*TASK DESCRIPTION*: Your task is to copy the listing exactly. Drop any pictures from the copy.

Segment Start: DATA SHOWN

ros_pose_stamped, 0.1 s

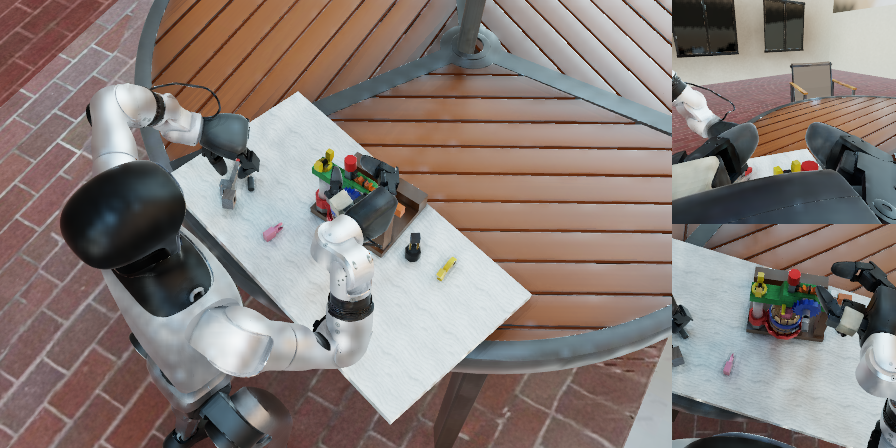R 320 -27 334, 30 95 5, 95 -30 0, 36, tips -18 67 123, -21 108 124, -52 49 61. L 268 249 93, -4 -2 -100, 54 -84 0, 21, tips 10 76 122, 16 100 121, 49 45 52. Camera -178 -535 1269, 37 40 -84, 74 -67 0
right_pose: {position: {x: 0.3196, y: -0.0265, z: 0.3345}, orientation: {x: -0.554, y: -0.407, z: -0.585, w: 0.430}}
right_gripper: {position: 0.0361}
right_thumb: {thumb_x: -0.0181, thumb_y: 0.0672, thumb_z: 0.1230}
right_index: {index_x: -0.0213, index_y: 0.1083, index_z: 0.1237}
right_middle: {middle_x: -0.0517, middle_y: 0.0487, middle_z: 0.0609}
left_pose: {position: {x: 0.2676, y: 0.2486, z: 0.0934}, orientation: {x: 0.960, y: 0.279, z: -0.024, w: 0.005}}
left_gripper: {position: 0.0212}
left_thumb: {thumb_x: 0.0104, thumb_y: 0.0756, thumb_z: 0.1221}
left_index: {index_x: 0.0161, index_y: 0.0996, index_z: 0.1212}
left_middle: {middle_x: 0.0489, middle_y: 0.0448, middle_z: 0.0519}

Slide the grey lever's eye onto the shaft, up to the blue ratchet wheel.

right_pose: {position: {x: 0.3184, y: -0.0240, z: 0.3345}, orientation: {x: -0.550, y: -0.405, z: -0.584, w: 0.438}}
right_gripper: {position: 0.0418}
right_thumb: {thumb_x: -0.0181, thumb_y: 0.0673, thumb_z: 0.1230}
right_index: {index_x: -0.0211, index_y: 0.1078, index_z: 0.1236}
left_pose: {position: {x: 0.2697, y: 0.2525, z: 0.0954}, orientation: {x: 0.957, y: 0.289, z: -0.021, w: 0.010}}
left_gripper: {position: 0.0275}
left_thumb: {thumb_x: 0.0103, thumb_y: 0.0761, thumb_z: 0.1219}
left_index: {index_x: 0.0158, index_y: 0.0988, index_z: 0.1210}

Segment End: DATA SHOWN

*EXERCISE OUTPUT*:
ros_pose_stamped, 0.1 s

R 320 -27 334, 30 95 5, 95 -30 0, 36, tips -18 67 123, -21 108 124, -52 49 61. L 268 249 93, -4 -2 -100, 54 -84 0, 21, tips 10 76 122, 16 100 121, 49 45 52. Camera -178 -535 1269, 37 40 -84, 74 -67 0
right_pose: {position: {x: 0.3196, y: -0.0265, z: 0.3345}, orientation: {x: -0.554, y: -0.407, z: -0.585, w: 0.430}}
right_gripper: {position: 0.0361}
right_thumb: {thumb_x: -0.0181, thumb_y: 0.0672, thumb_z: 0.1230}
right_index: {index_x: -0.0213, index_y: 0.1083, index_z: 0.1237}
right_middle: {middle_x: -0.0517, middle_y: 0.0487, middle_z: 0.0609}
left_pose: {position: {x: 0.2676, y: 0.2486, z: 0.0934}, orientation: {x: 0.960, y: 0.279, z: -0.024, w: 0.005}}
left_gripper: {position: 0.0212}
left_thumb: {thumb_x: 0.0104, thumb_y: 0.0756, thumb_z: 0.1221}
left_index: {index_x: 0.0161, index_y: 0.0996, index_z: 0.1212}
left_middle: {middle_x: 0.0489, middle_y: 0.0448, middle_z: 0.0519}

Slide the grey lever's eye onto the shaft, up to the blue ratchet wheel.

right_pose: {position: {x: 0.3184, y: -0.0240, z: 0.3345}, orientation: {x: -0.550, y: -0.405, z: -0.584, w: 0.438}}
right_gripper: {position: 0.0418}
right_thumb: {thumb_x: -0.0181, thumb_y: 0.0673, thumb_z: 0.1230}
right_index: {index_x: -0.0211, index_y: 0.1078, index_z: 0.1236}
left_pose: {position: {x: 0.2697, y: 0.2525, z: 0.0954}, orientation: {x: 0.957, y: 0.289, z: -0.021, w: 0.010}}
left_gripper: {position: 0.0275}
left_thumb: {thumb_x: 0.0103, thumb_y: 0.0761, thumb_z: 0.1219}
left_index: {index_x: 0.0158, index_y: 0.0988, index_z: 0.1210}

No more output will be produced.